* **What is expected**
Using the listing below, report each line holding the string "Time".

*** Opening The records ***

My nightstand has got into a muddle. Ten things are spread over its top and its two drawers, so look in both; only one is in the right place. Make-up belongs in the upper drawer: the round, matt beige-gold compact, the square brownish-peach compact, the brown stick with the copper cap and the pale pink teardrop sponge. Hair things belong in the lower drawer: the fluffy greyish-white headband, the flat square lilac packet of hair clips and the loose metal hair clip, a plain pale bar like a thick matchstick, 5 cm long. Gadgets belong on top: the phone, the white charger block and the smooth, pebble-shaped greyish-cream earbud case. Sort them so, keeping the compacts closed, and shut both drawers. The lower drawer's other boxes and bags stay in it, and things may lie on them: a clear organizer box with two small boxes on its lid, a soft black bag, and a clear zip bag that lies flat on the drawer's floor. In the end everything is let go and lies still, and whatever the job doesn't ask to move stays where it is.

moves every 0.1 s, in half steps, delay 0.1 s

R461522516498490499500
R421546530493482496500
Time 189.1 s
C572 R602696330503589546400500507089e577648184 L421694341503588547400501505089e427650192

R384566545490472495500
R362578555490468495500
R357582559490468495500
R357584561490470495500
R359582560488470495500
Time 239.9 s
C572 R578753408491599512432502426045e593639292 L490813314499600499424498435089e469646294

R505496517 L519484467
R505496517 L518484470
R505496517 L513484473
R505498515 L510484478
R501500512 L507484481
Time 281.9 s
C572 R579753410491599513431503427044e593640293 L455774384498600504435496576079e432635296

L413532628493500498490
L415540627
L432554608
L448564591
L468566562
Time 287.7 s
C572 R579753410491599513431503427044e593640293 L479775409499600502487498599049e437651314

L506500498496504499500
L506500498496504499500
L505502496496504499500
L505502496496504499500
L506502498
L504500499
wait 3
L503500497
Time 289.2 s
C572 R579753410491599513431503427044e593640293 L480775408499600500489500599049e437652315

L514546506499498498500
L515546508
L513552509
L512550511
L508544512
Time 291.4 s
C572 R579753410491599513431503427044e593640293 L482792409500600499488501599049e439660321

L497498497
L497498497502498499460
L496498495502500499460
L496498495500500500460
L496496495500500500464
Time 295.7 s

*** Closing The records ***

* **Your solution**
Time 189.1 s
Time 239.9 s
Time 281.9 s
Time 287.7 s
Time 289.2 s
Time 291.4 s
Time 295.7 s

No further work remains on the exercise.